Оказавшись на улице, она совсем забыла про этот сверток и про свои головокружения — ей стало легко и радостно, и почему-то эта легкость и эта радость были связаны с Сашей — она еще не знала, будет ли новое знакомство продолжительным, но — думать о нем было приятно. «Ну, пусть будет как будет», — рассудила она. А помечтать ей никто не запрещает.
Проходя мимо кафе, где они сидели, она даже зажмурилась — так ей хотелось, чтобы ощущение бесконечного счастья еще немного побыло с ней, и еще — ей очень захотелось, чтобы сейчас он появился, просто случайно, просто решил бы прогуляться, и наткнулся бы на Лику, но — ничего подобного не случилось, она дошла до дома без приключений.
Матери дома еще не было — Лика поставила чайник и включила телевизор.
Сверток положила на журнальный столик — сейчас, в домашней обстановке, он уже не пугал ее так, как в музее. Воспоминания о происшедшем с ней казусе стерлись, уступив место более ярким впечатлениям — встрече с Сашей. «Между прочим, не закружись у меня голова и не посети меня это видение девочки и Тени, я бы не имела возможности с ним вот так пообщаться», — подумала она, размешивая сахар в чашке. Так что — в любом плохом и странном наверняка можно найти что-то странное и хорошее.
По телевизору шла какая-то совершенно дурацкая передача, сначала там рассказывали про шахтеров, которые спускались в забой за двенадцать тысяч рублей, а потом показали довольного жизнью и собой комсомольского олигарха, который объяснял «ленивым и несведущим гражданам страны», что тот, кто хорошо работает, обязан и отдыхать хорошо. В большинстве своем граждане страны работали плохо, как шахтеры, а не как «комсомольские олигархи», и Лике подумалось, что этот радостный тип, наверное, не очень умен, раз изрекает такие перлы, вызывая к собственной персоне в лучшем случае неприязнь.
Потом показывали новости, и Лика переключила на другой канал.

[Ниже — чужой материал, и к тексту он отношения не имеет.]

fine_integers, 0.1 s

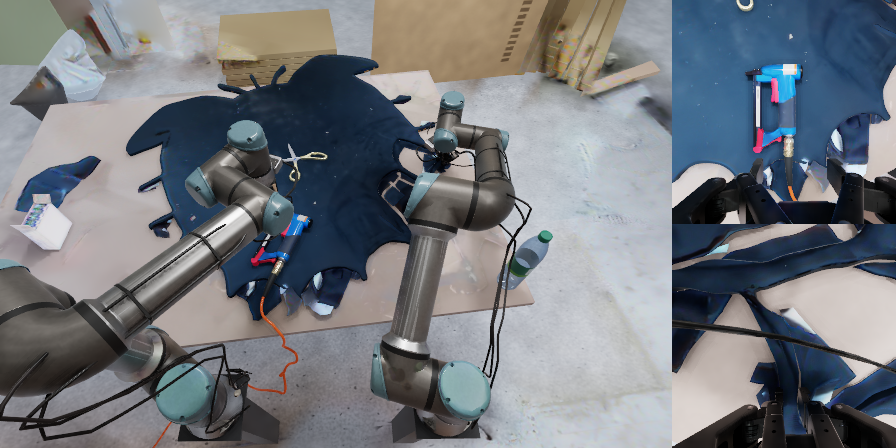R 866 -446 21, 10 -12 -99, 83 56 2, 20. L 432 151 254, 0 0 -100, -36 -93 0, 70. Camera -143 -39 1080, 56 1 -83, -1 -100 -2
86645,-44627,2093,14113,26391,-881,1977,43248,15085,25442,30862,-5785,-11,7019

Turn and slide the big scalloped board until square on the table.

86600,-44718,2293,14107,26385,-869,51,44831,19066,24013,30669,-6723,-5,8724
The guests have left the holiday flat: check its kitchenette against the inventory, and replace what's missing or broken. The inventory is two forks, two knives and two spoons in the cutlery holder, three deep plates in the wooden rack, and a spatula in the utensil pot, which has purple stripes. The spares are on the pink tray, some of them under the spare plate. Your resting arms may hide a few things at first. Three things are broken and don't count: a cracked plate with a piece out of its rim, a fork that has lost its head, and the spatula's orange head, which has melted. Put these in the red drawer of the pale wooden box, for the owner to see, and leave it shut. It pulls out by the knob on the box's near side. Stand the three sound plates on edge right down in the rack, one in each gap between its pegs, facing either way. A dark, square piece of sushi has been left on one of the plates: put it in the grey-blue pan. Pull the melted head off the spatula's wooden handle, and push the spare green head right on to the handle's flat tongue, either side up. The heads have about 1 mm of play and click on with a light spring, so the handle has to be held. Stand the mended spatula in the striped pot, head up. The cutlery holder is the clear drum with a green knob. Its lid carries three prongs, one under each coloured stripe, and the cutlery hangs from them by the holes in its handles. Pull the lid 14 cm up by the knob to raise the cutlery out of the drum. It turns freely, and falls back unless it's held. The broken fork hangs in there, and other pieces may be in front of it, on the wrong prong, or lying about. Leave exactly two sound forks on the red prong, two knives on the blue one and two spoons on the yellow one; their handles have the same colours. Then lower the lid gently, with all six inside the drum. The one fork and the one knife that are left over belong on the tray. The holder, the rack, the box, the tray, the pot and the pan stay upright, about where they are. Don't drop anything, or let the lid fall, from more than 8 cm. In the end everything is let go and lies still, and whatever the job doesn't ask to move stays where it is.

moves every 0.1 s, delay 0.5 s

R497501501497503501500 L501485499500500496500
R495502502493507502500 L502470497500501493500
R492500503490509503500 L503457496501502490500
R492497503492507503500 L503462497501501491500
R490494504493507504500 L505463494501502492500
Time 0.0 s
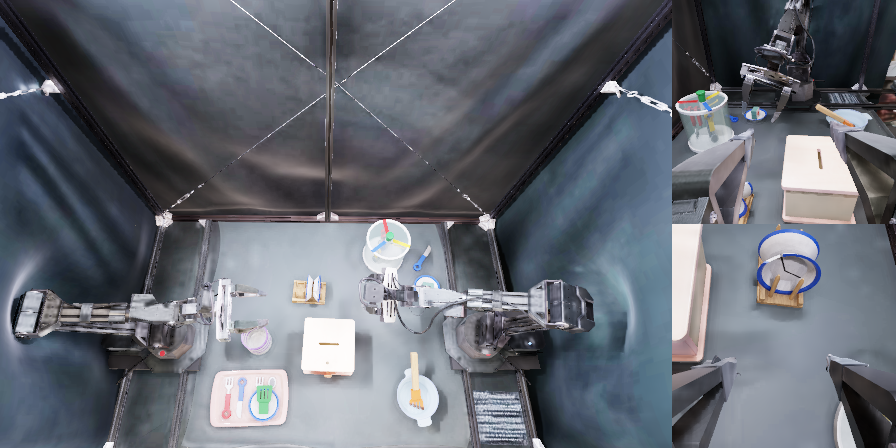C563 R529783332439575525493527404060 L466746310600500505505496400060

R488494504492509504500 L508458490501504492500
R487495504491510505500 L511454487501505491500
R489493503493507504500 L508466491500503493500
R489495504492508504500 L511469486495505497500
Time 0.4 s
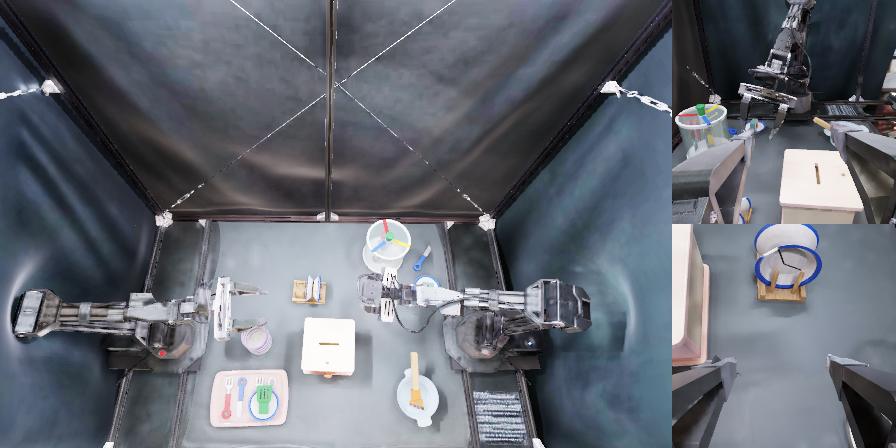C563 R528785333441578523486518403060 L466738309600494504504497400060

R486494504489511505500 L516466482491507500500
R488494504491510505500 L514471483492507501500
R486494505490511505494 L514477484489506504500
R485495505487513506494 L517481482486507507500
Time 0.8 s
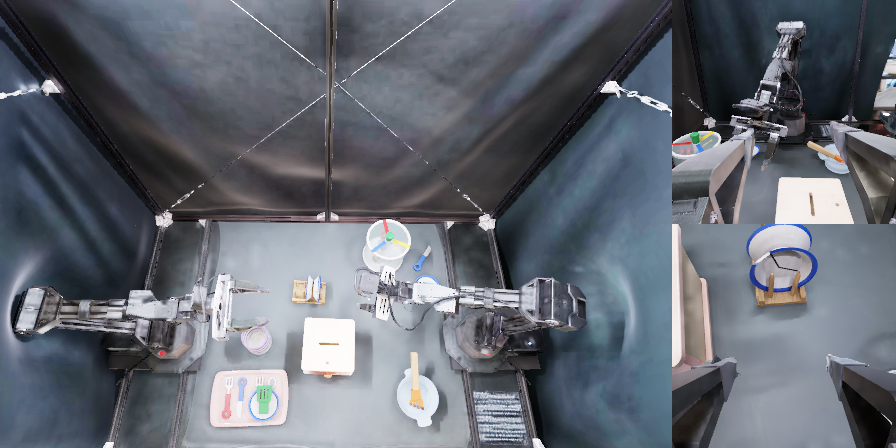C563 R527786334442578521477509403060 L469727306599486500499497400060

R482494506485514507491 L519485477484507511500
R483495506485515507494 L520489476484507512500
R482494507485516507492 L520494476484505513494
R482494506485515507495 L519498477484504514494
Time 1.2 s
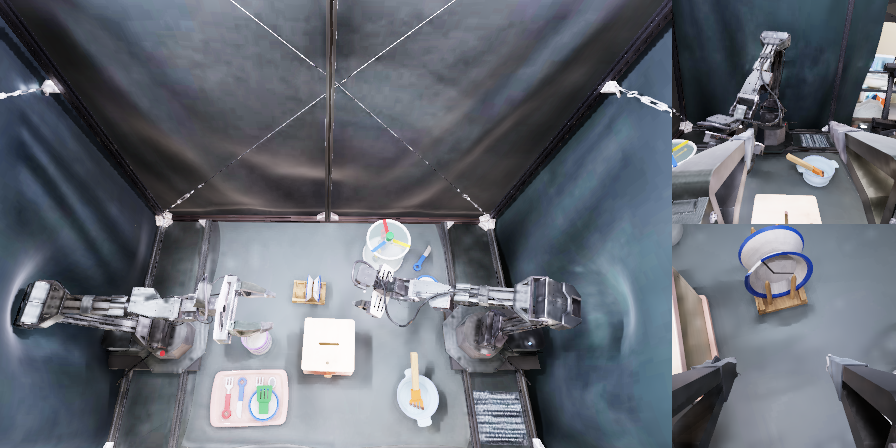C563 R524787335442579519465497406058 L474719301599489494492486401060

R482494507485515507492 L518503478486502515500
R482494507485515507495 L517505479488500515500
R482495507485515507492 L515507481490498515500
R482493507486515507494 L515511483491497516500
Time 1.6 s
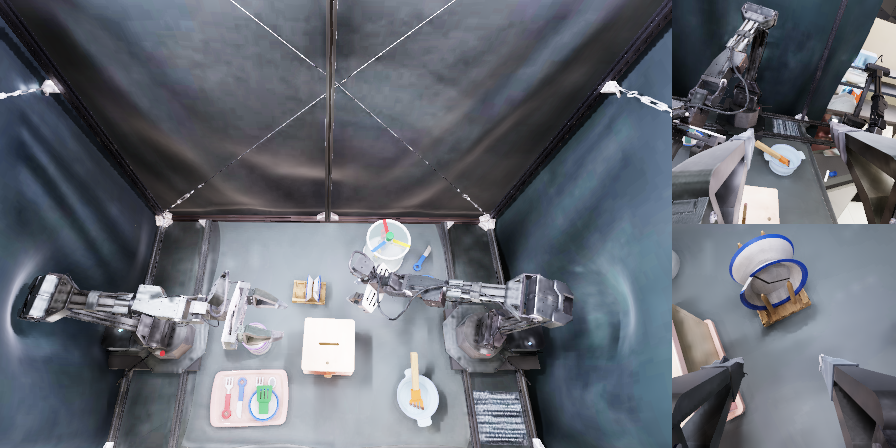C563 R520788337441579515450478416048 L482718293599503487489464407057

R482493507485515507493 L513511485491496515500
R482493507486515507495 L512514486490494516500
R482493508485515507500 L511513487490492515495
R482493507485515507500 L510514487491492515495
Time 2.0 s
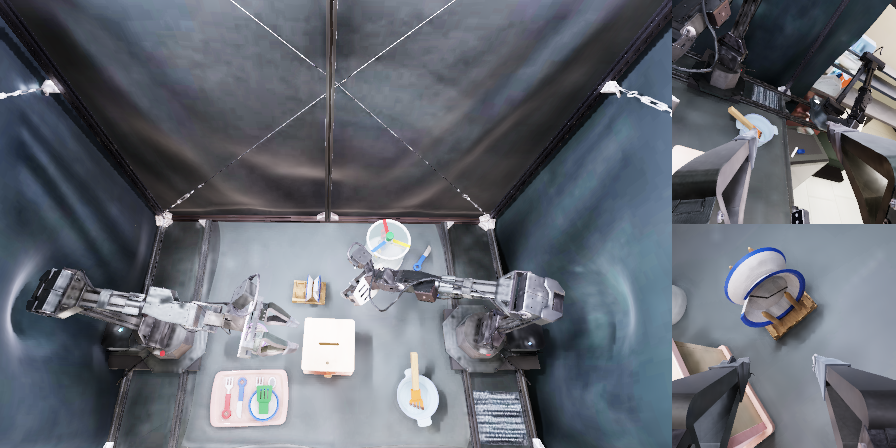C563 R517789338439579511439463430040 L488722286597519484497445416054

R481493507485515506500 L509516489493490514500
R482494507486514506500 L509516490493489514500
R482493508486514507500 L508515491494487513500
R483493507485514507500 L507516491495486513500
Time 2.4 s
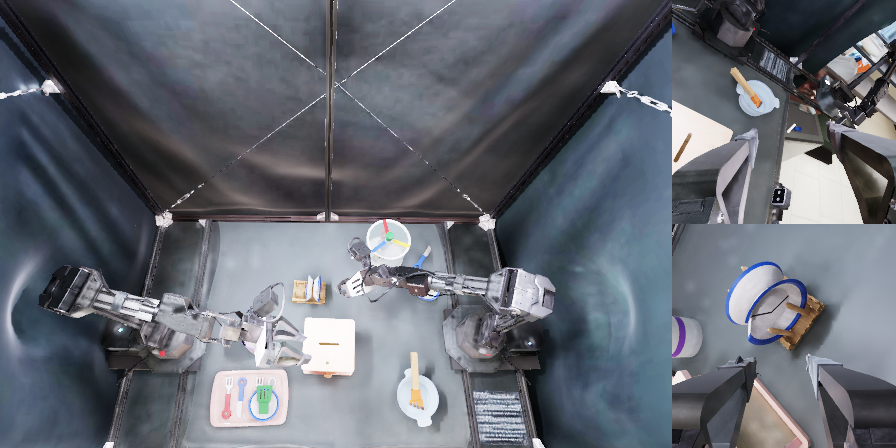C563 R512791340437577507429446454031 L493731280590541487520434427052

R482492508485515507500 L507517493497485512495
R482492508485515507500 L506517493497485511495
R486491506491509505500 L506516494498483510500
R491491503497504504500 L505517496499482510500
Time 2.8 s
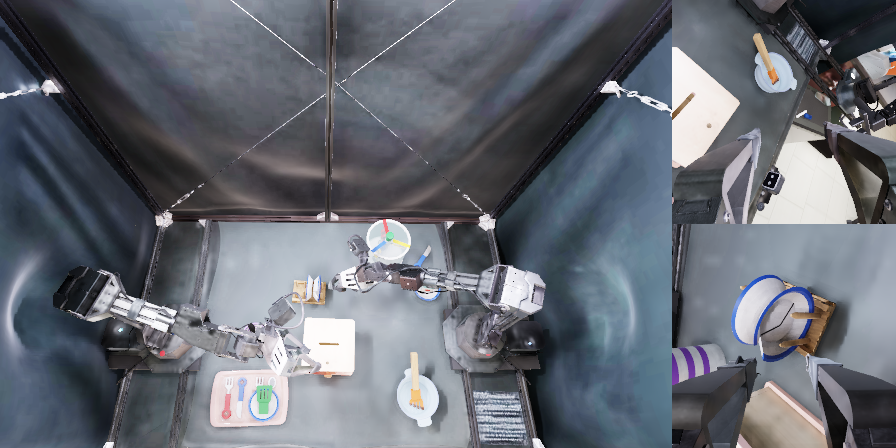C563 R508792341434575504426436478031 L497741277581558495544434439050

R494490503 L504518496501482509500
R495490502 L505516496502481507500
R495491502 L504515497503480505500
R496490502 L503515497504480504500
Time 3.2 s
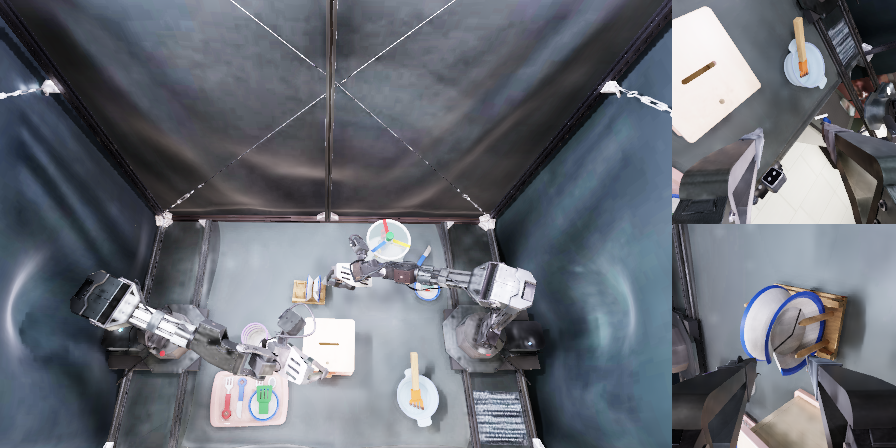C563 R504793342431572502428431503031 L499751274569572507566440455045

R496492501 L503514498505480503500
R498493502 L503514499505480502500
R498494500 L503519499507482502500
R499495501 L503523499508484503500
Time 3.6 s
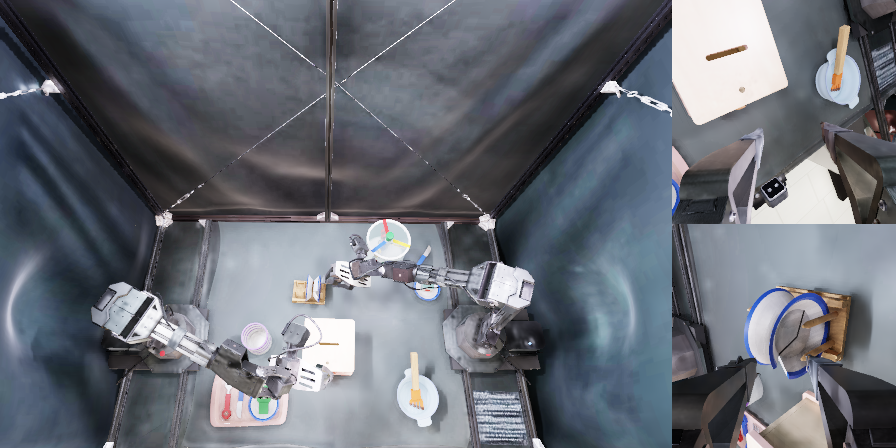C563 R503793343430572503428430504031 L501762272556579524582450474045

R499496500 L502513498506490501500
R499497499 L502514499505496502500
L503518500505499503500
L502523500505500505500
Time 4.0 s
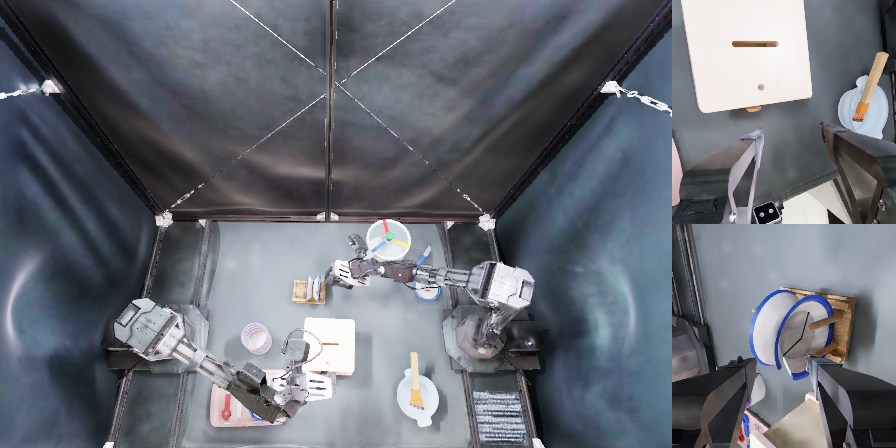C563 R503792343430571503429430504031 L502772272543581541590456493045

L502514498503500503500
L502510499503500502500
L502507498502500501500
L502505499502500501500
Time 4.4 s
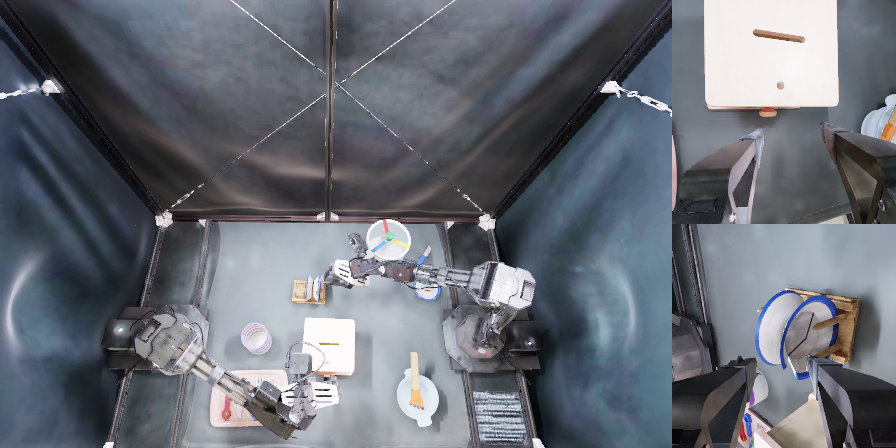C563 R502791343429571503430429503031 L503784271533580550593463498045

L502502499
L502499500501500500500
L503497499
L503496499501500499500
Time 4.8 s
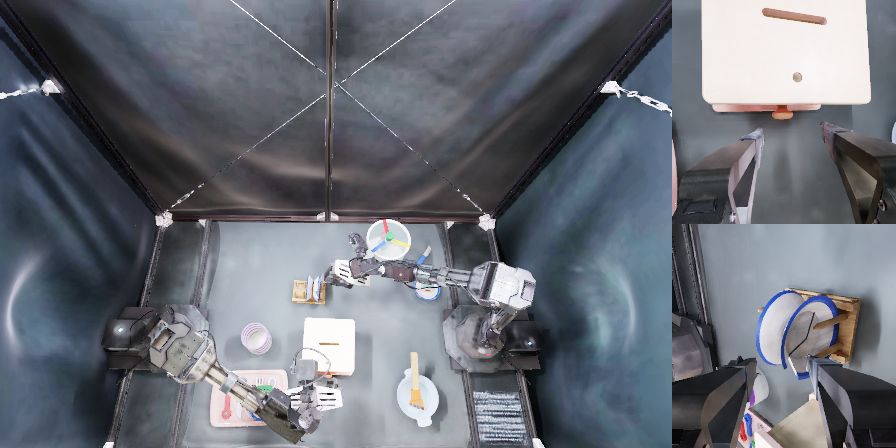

Сначала шла панорама Новодевичьего кладбища, а потом, когда камера остановилась у могилы Гоголя, голос диктора произнес:
«В 1931 году, в рамках кампании по борьбе с религией, было принято решение о закрытии Данилова монастыря в Москве, а заодно и кладбища на его территории. Оставшихся монахов выселяли, монастырь перестраивали под нужды приемника для беспризорных детей, а наиболее выдающиеся могилы переносили на главное кладбище СССР — Новодевичье. Главной заботой работников НКВД, которые осуществляли эту акцию, были могилы поэта Николая Языкова и писателя Николая Гоголя. Для придания хоть какой-то декорации общественного согласия на совершение подобного вандализма на кладбище в момент вскрытия могил были приглашены литераторы, среди которых известные писатели В. Лидин и В. Катаев. С могилой Языкова проблем не было. А вот гроб Гоголя преподнес сюрприз».
Последовала многозначительная пауза, а Лика уже заинтересовалась.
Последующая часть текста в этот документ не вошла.